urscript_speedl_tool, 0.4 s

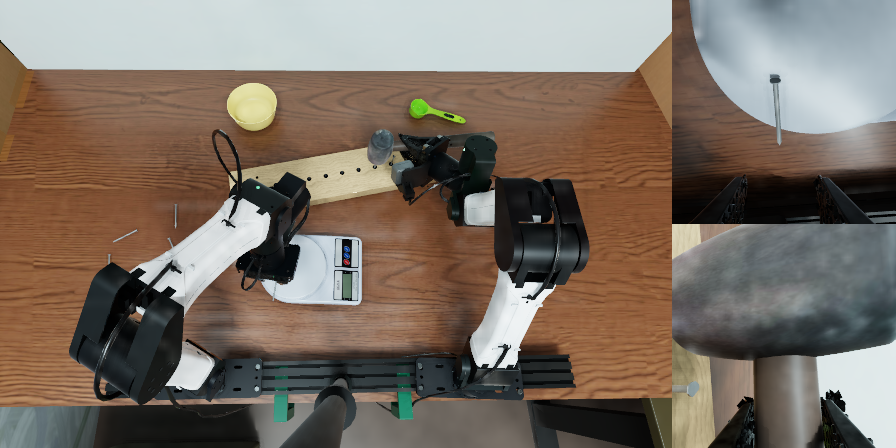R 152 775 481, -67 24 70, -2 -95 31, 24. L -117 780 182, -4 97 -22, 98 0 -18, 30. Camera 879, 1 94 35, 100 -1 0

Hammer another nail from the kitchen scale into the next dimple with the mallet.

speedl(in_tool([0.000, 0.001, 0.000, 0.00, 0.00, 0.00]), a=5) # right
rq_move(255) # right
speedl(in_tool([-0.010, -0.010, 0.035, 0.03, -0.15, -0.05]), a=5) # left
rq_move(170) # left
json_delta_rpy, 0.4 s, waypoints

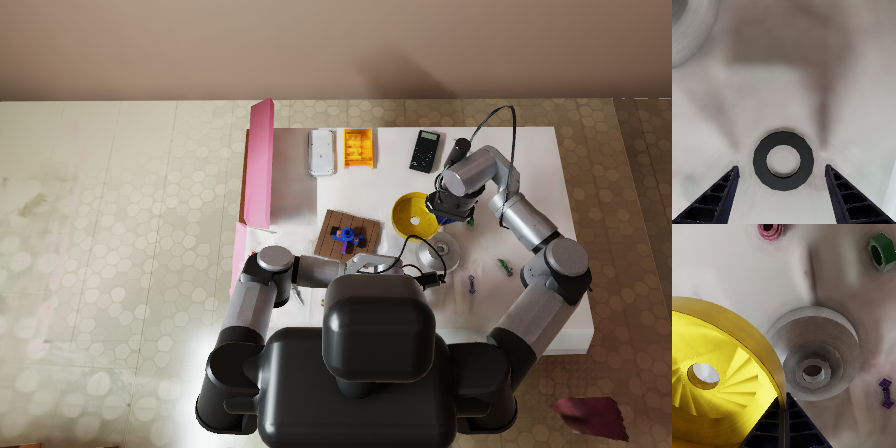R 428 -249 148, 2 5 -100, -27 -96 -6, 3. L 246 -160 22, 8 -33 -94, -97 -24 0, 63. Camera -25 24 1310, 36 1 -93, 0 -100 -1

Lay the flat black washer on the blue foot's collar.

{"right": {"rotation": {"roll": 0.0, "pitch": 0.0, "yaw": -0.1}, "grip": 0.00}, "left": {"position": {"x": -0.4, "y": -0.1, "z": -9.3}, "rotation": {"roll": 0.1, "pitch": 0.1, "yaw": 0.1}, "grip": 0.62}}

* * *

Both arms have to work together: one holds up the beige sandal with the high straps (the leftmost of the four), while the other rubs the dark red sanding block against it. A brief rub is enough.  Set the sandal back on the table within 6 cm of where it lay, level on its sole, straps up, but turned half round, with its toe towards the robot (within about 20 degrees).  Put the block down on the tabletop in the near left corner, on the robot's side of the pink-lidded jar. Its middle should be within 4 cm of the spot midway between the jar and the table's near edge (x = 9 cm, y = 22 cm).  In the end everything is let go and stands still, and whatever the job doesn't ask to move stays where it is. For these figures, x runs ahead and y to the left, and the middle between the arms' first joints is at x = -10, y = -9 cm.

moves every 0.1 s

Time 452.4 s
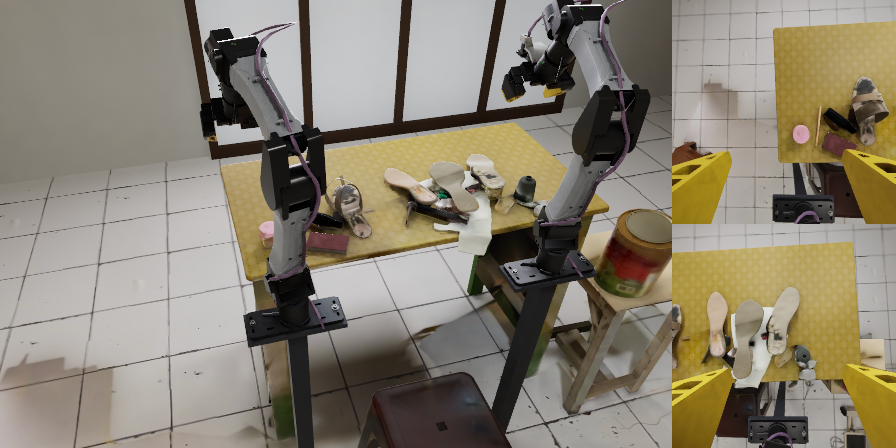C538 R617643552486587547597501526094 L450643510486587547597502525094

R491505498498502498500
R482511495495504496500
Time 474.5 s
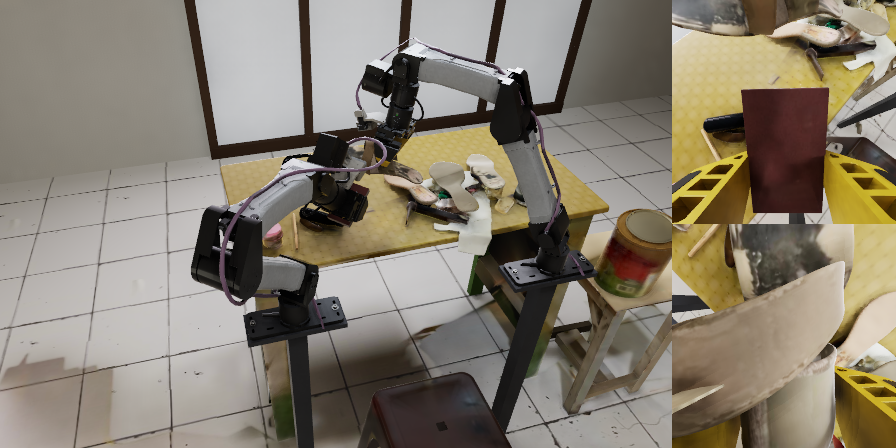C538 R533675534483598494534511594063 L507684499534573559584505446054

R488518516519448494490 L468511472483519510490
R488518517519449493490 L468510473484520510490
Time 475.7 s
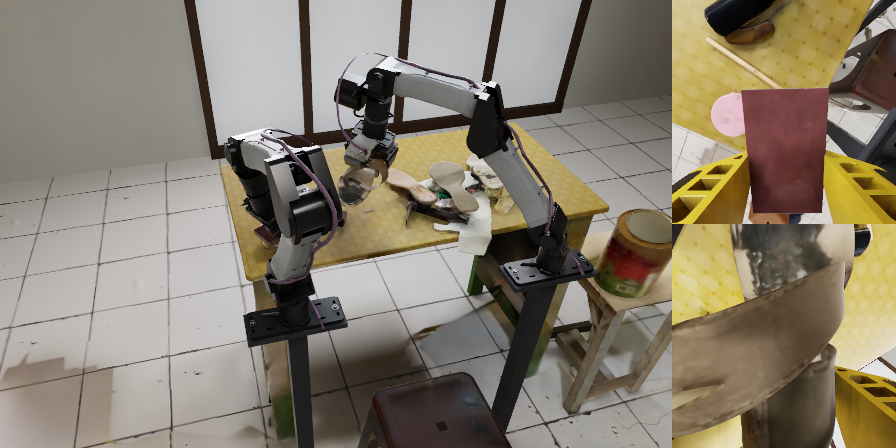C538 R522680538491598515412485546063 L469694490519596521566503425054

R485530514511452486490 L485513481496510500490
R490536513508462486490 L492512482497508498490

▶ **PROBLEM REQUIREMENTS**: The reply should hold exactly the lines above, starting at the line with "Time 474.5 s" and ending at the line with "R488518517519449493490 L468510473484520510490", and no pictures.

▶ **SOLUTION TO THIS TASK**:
Time 474.5 s
C538 R533675534483598494534511594063 L507684499534573559584505446054

R488518516519448494490 L468511472483519510490
R488518517519449493490 L468510473484520510490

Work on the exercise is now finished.